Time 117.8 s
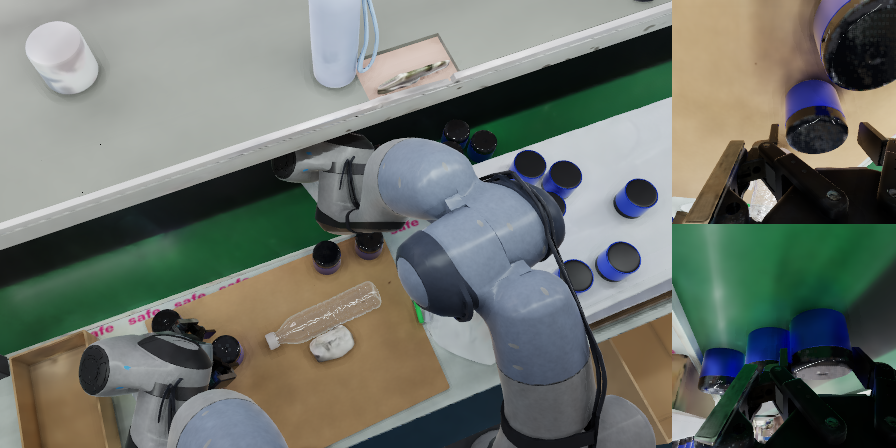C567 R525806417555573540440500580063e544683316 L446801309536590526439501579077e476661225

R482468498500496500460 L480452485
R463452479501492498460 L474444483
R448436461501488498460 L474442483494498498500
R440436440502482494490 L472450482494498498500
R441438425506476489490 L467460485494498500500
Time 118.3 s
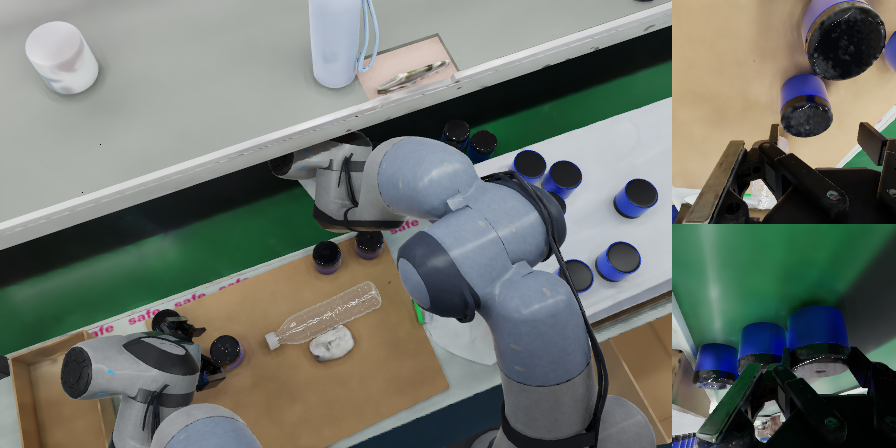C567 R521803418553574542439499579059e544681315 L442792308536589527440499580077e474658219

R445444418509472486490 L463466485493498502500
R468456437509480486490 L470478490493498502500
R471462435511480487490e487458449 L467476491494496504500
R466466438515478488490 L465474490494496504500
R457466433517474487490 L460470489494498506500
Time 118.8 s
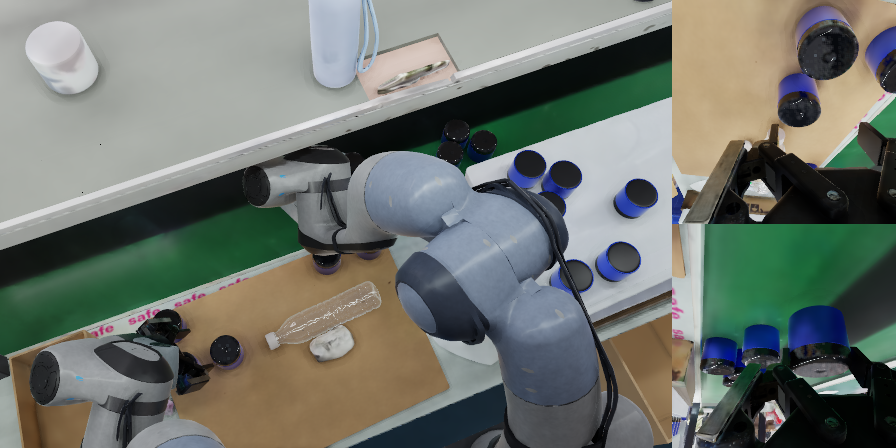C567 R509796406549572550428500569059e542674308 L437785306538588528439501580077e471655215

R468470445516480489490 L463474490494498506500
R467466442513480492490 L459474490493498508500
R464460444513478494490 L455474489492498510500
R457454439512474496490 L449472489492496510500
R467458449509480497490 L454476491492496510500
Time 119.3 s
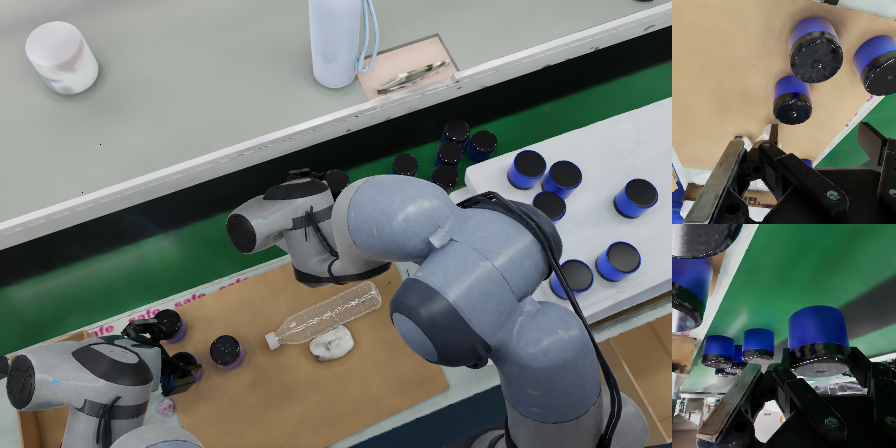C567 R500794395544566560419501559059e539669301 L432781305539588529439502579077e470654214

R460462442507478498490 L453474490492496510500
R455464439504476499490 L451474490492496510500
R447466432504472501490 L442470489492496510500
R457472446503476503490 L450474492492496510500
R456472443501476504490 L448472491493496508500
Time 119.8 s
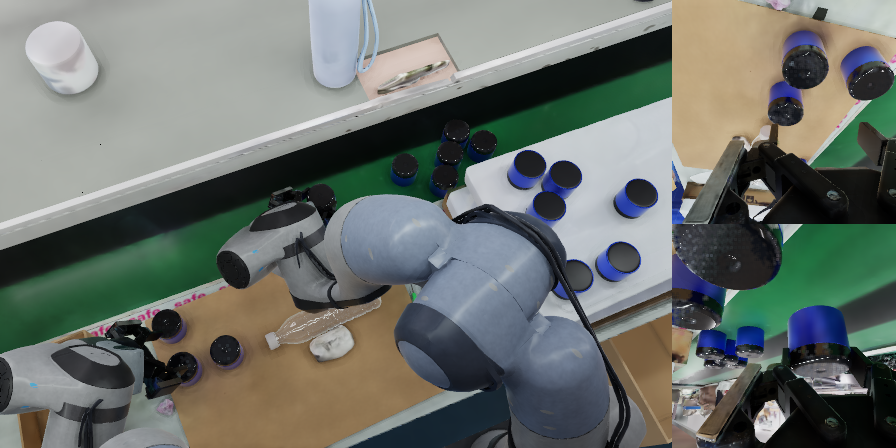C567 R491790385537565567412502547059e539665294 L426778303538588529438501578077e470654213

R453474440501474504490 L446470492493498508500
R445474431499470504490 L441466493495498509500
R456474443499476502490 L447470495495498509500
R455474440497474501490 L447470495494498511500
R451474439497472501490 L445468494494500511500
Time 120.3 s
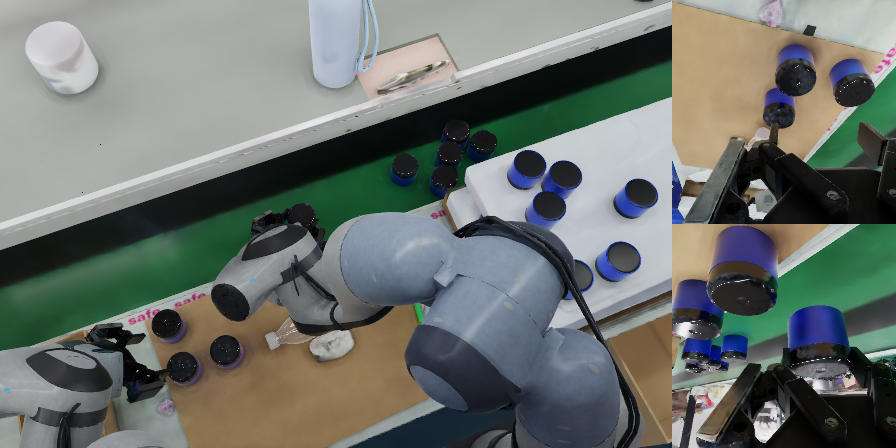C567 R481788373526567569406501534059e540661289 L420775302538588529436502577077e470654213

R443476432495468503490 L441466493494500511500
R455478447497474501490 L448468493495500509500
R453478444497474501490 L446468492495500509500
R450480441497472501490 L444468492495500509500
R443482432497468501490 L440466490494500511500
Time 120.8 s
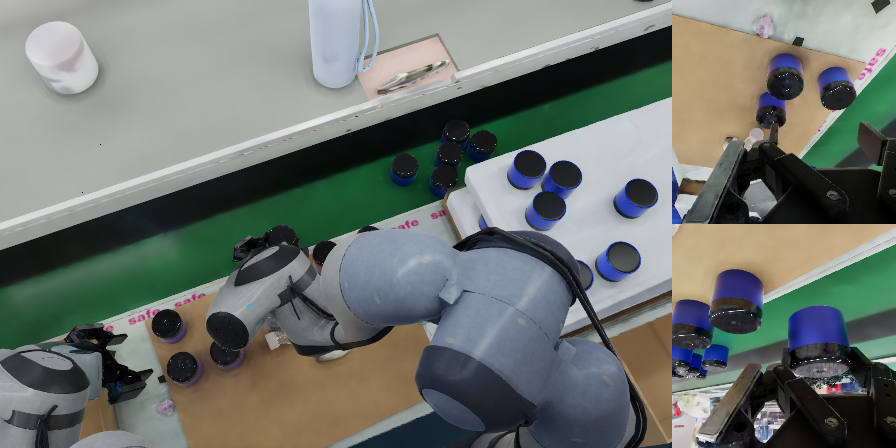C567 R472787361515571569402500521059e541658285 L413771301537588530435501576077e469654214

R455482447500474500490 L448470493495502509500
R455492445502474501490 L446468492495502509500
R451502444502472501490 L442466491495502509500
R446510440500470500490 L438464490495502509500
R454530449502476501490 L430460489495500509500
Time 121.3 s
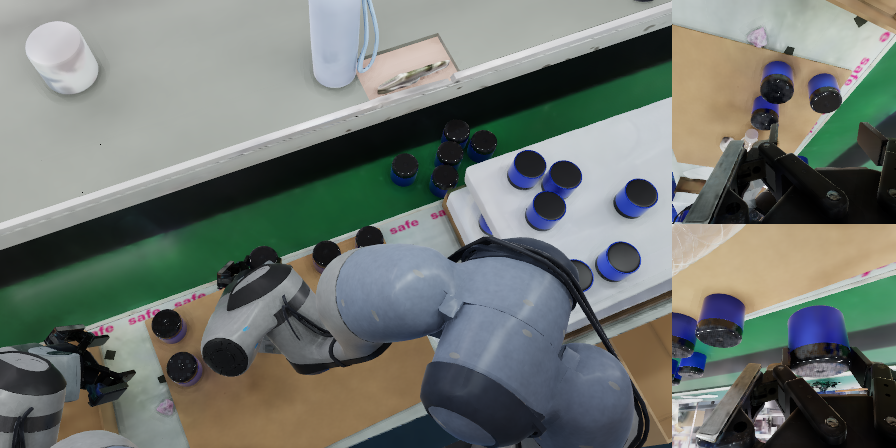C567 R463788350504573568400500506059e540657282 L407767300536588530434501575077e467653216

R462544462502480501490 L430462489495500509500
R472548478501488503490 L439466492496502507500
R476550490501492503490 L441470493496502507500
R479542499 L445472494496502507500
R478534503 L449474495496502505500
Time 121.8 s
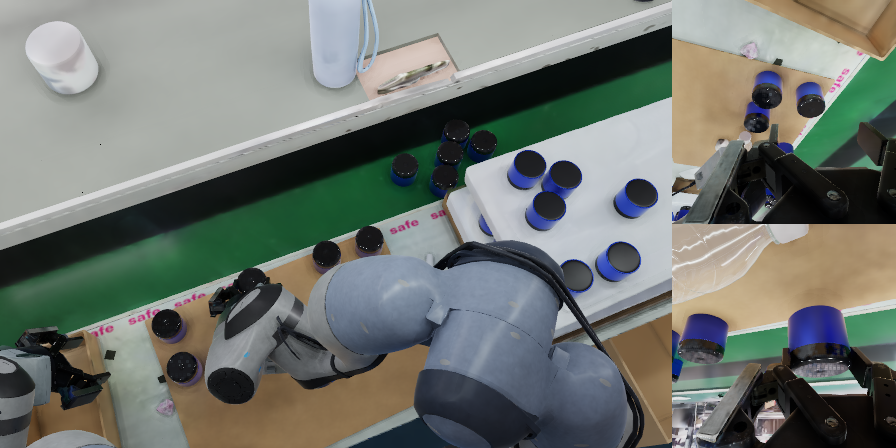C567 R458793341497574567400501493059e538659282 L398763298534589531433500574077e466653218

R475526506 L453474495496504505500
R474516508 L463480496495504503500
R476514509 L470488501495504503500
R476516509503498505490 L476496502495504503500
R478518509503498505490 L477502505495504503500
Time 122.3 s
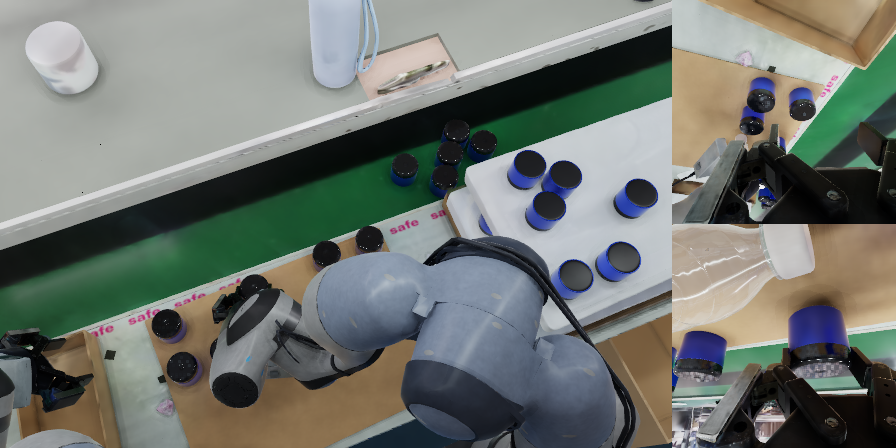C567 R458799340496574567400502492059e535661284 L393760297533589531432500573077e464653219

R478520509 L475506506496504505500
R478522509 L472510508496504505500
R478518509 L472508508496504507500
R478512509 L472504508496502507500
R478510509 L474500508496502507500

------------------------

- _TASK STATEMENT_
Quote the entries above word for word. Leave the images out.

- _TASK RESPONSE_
Time 117.8 s
C567 R525806417555573540440500580063e544683316 L446801309536590526439501579077e476661225

R482468498500496500460 L480452485
R463452479501492498460 L474444483
R448436461501488498460 L474442483494498498500
R440436440502482494490 L472450482494498498500
R441438425506476489490 L467460485494498500500
Time 118.3 s
C567 R521803418553574542439499579059e544681315 L442792308536589527440499580077e474658219

R445444418509472486490 L463466485493498502500
R468456437509480486490 L470478490493498502500
R471462435511480487490e487458449 L467476491494496504500
R466466438515478488490 L465474490494496504500
R457466433517474487490 L460470489494498506500
Time 118.8 s
C567 R509796406549572550428500569059e542674308 L437785306538588528439501580077e471655215

R468470445516480489490 L463474490494498506500
R467466442513480492490 L459474490493498508500
R464460444513478494490 L455474489492498510500
R457454439512474496490 L449472489492496510500
R467458449509480497490 L454476491492496510500
Time 119.3 s
C567 R500794395544566560419501559059e539669301 L432781305539588529439502579077e470654214

R460462442507478498490 L453474490492496510500
R455464439504476499490 L451474490492496510500
R447466432504472501490 L442470489492496510500
R457472446503476503490 L450474492492496510500
R456472443501476504490 L448472491493496508500
Time 119.8 s
C567 R491790385537565567412502547059e539665294 L426778303538588529438501578077e470654213

R453474440501474504490 L446470492493498508500
R445474431499470504490 L441466493495498509500
R456474443499476502490 L447470495495498509500
R455474440497474501490 L447470495494498511500
R451474439497472501490 L445468494494500511500
Time 120.3 s
C567 R481788373526567569406501534059e540661289 L420775302538588529436502577077e470654213

R443476432495468503490 L441466493494500511500
R455478447497474501490 L448468493495500509500
R453478444497474501490 L446468492495500509500
R450480441497472501490 L444468492495500509500
R443482432497468501490 L440466490494500511500
Time 120.8 s
C567 R472787361515571569402500521059e541658285 L413771301537588530435501576077e469654214

R455482447500474500490 L448470493495502509500
R455492445502474501490 L446468492495502509500
R451502444502472501490 L442466491495502509500
R446510440500470500490 L438464490495502509500
R454530449502476501490 L430460489495500509500
Time 121.3 s
C567 R463788350504573568400500506059e540657282 L407767300536588530434501575077e467653216

R462544462502480501490 L430462489495500509500
R472548478501488503490 L439466492496502507500
R476550490501492503490 L441470493496502507500
R479542499 L445472494496502507500
R478534503 L449474495496502505500
Time 121.8 s
C567 R458793341497574567400501493059e538659282 L398763298534589531433500574077e466653218

R475526506 L453474495496504505500
R474516508 L463480496495504503500
R476514509 L470488501495504503500
R476516509503498505490 L476496502495504503500
R478518509503498505490 L477502505495504503500
Time 122.3 s
C567 R458799340496574567400502492059e535661284 L393760297533589531432500573077e464653219

R478520509 L475506506496504505500
R478522509 L472510508496504505500
R478518509 L472508508496504507500
R478512509 L472504508496502507500
R478510509 L474500508496502507500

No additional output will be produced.